Márquez pointed out that the last time Honda was competitive — indeed the last time a Honda bike won a race — was in Austin, where the Circuit of the Americas has a similar emphasis on stop-start corners that allow the rider to pick up the bike before opening the throttle rather than long sweeps that bring out the RC213V’s wild unpredictability. Even the long turn 7-8 loop wasn’t so punishing given the positive camber that had the effect of lessening the true lean angle.

The same is largely true of Yamaha, with Quartararo’s last podium also coming at COTA.

But while it mightn’t be a sign of a rapid change of fortunes, it is a welcome boost to the morale of both factory teams and their riders — those that will be staying next year at least. That’s no bad thing.

Hamilton’s heated exchange with Russell | 01:16

WINNER: IS BUDDH IS GOOD

Finally, a word on the Buddh International Circuit, so maligned by rider speculation over unsafe conditions ahead of the weekend but so praised in the aftermath.

It took only one track walk on Thursday for fears over insufficient safety work to be dashed, replaced instead by several riders praising the track as potentially the most fun on the calendar.

It proved more technical than anticipated, which put the onus on riders to really nail their laps.

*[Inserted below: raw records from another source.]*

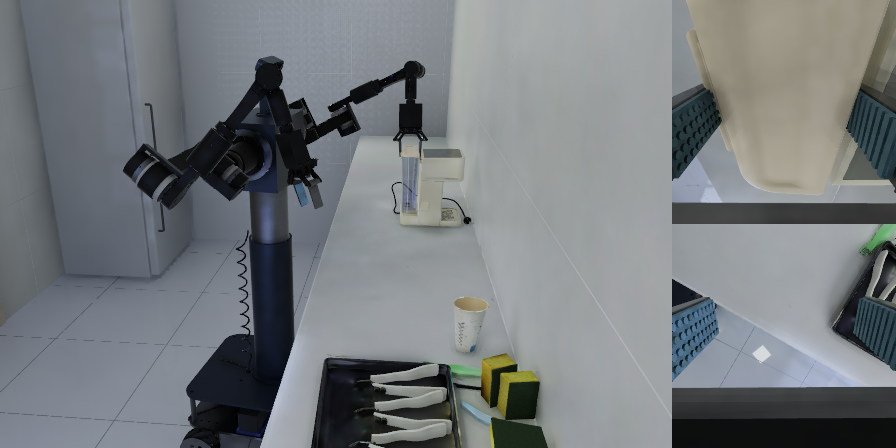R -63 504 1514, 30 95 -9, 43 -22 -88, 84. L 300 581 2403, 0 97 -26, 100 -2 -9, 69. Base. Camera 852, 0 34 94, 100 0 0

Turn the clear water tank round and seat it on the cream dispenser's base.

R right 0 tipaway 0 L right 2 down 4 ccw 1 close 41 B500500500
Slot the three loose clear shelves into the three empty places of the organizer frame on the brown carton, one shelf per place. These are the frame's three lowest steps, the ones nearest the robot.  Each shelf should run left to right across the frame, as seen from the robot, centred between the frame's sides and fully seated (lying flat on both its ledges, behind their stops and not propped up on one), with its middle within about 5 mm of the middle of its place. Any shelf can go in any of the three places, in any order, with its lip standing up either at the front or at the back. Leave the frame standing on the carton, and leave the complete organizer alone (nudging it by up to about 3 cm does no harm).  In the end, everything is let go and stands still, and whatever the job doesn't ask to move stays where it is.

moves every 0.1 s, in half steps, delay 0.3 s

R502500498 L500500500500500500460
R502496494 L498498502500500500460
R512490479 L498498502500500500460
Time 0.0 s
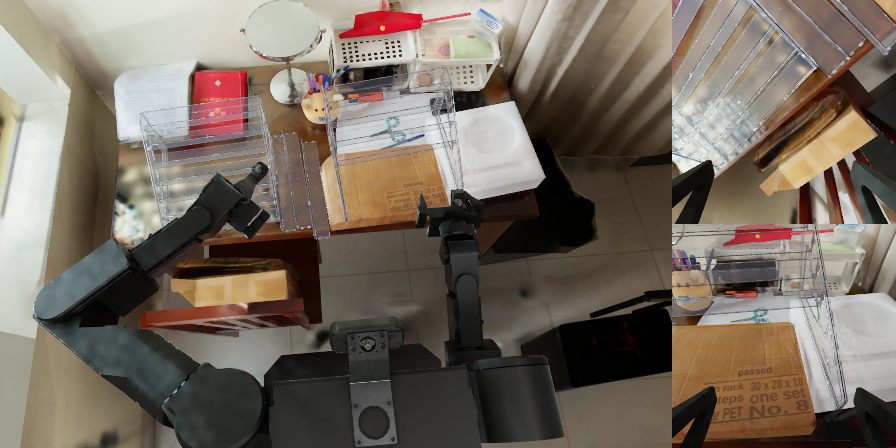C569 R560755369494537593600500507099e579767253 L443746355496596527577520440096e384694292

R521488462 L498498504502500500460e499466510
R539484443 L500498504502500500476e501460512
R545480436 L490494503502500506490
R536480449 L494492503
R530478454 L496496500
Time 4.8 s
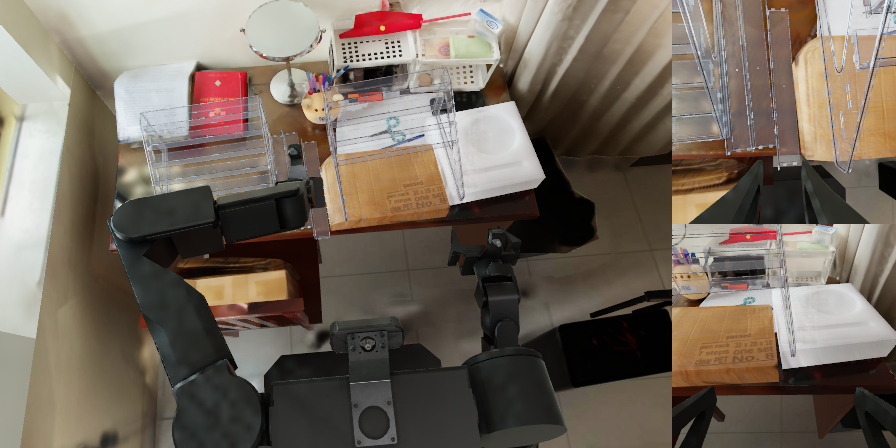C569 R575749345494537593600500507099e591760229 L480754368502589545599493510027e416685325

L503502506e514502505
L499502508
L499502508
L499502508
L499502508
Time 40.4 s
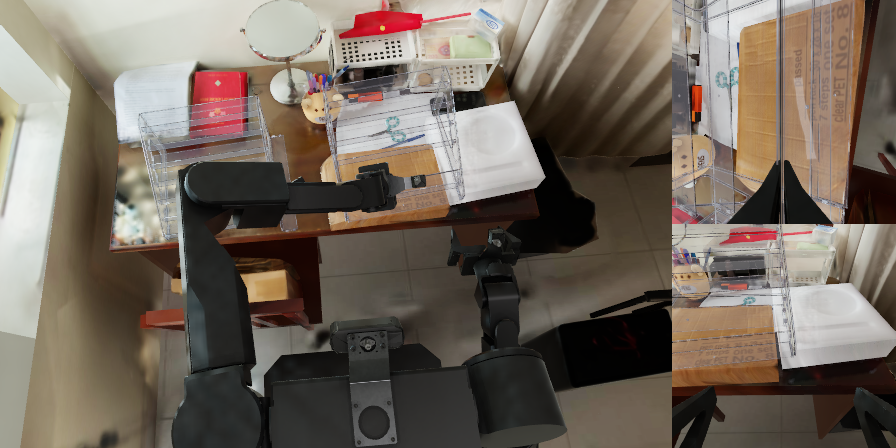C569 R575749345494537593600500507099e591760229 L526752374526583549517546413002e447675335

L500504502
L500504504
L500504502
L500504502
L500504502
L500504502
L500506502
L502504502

That delivered an unusual qualifying result, which in turn gave us an interesting grand prix classification.

And then there were the physical demands — less about the track layout and more about the climate.

MotoGP races in some difficult environments — Indonesia, Thailand and Malaysia are all coming up — but India took the conditions to a new level of oppressiveness, with ambient temperature in the mid-30s and humidity above 80 per cent.

The sport responded by broking an agreement between riders, teams, tyre suppliers and the race organiser to shorten the races for all classes. MotoGP lost losing one lap in the sprint dropped three laps from the grand prix.

Some felt the effects more keenly than others. Jorge Martin was physically finished after taking the flag second, unable to even take part in the post-race interviews owing to dehydration. Several others, particularly those who spent the race behind another bike, spoke about the stifling heat.

But not everyone was so badly affected.

“It was kind of like Townsville in the middle of summer,” Jack Miller wrote on this website. “So no complaints from me!

“Yeah, it was hot and Sunday was hard for 21 laps, but we could have done the 24 laps we were originally scheduled to do. Three more laps would have been no problem.

“It was like doing motos in the middle of January at home.”